When industry-wide unions seemed the clearest solution to poverty and exploitation, Ben launched his lifelong career as a union organizer of the CIO (and later for the AFL-CIO). He not only helped thousands of workers up and down the East Coast to organize unions to represent themselves, but he always stressed the need to educate union members about the real meaning and potential of labor unions. His first official job was as a workers’ education teacher, and he remained active in this field through his retirement.

Throughout his life – and particularly in his retirement years – Ben was active in a great many progressive organizations. We all know that he lived to go to meetings. Why were meetings so important to him? Because meetings are where people organize themselves, together, to work for their goals and ideals, or to fight oppression, misfortune and discrimination. When people stop mourning as isolated individuals and start organizing as united groups, they meet in meetings. And when their organizing results in organizations, those organizations are run by means of meetings.
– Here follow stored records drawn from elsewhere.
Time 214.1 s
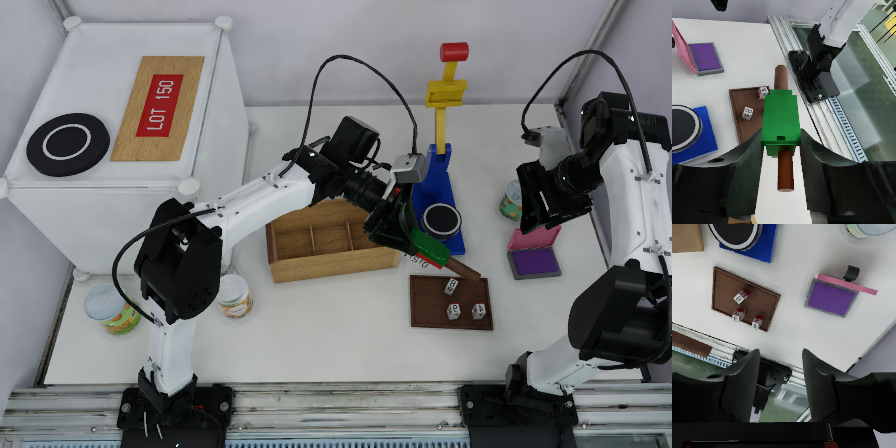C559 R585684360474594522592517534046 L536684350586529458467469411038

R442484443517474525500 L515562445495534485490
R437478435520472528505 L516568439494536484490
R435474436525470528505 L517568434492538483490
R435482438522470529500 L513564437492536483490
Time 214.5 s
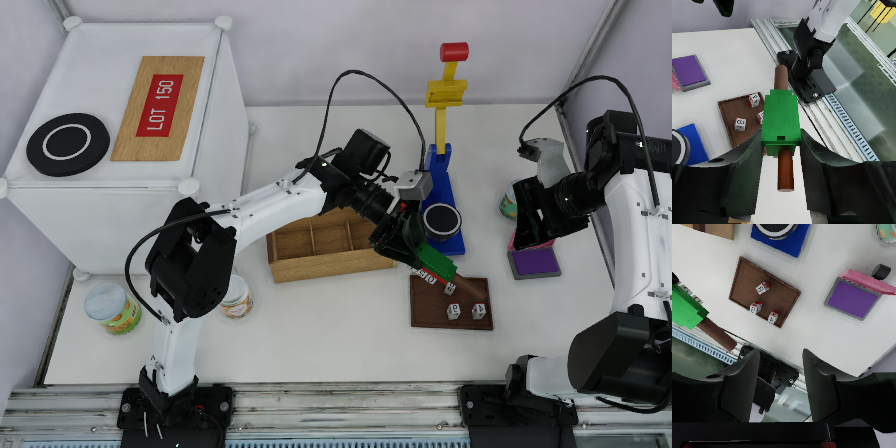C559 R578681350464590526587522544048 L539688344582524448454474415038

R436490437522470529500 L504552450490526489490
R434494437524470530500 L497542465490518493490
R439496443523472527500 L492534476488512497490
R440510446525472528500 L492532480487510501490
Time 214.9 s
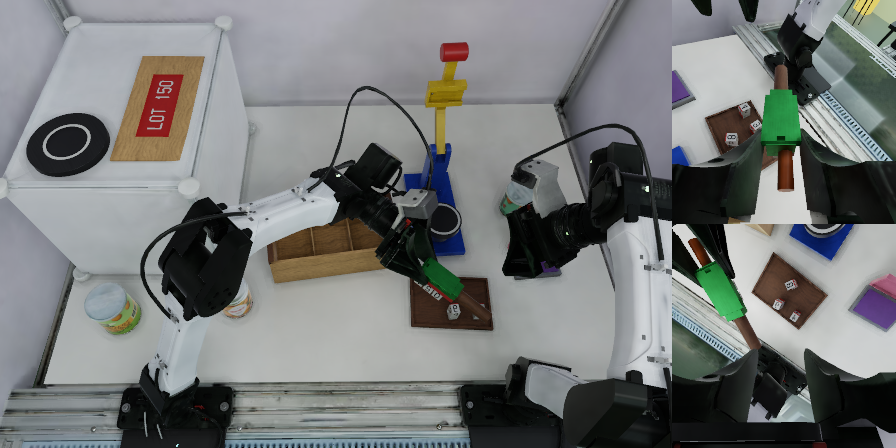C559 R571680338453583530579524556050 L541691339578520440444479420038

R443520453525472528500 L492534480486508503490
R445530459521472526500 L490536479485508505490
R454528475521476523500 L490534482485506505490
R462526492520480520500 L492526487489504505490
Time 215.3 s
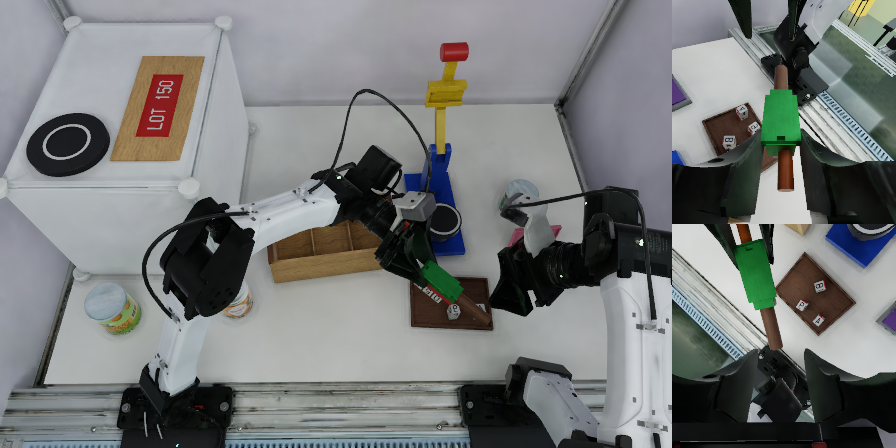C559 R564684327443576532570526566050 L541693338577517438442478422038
So is this Ben’s last meeting? Perhaps in one sense. But I think that as long as organizations like PFT, PUP, PEC or ADA have meetings, and people recall the ideals of Ben Stahl there, his spirit will still be at those meetings. That is the spirit that insists, without ever falling into cliché, "Don’t mourn, organize!’

Certainly, Ben’s spirit will live on with his family members. We have all learned many lessons from him directly, and indirectly from the example of his life. We will each carry on something of that life – each in our own way.

Although we are obviously deeply saddened that Ben is not longer with us physically and we will miss him dearly, we can be comforted by the knowledge that he lived a very full life and pursued his ideals to the fullest. Even in his last year, he remained involved in many of his favorite organizations and kept up-to-date on developments in our quickly changing world.

This past summer Ben participated in important events for both his grandsons. At Zake’s wedding, Ben took the opportunity to publicly thank Zake for helping him use the latest computer technology. As hard as computer literacy is for most people of his generation, Ben refused to fall behind the times. At Rusty’s college graduation, Ben discussed Rusty’s activities with national ADA and with the AFL-CIO, as well as the community and student organizing that earned Rusty the Martin Luther King Award for Social Activism at George Washington University. I am sure that Ben knew in this last year that his spirit would be carried on by his family, friends, colleagues and organizations that he had left his mark on and had inspired with his example.

For myself, I know that my life and work have been strongly influenced by my father’s example. During the 60’s I was active in student and anti-war organizing. In the 70’s I was involved in union organizing at Ben’s alma mater, Temple University, with his guidance. In the 80’s I engaged in community organizing in the neighborhoods of Philadelphia. And in the 90’s I am conducting research in how to conduct effective meetings over the Internet – so that people can organize themselves even when they cannot physically get together in face-to-face meetings. In my own ways I hope to further Ben’s goal of promoting collaboration for a better world.

If you feel that your life has been touched by Ben’s spirit, I hope you, too, will take today’s meeting as an opportunity to share that with the rest of us.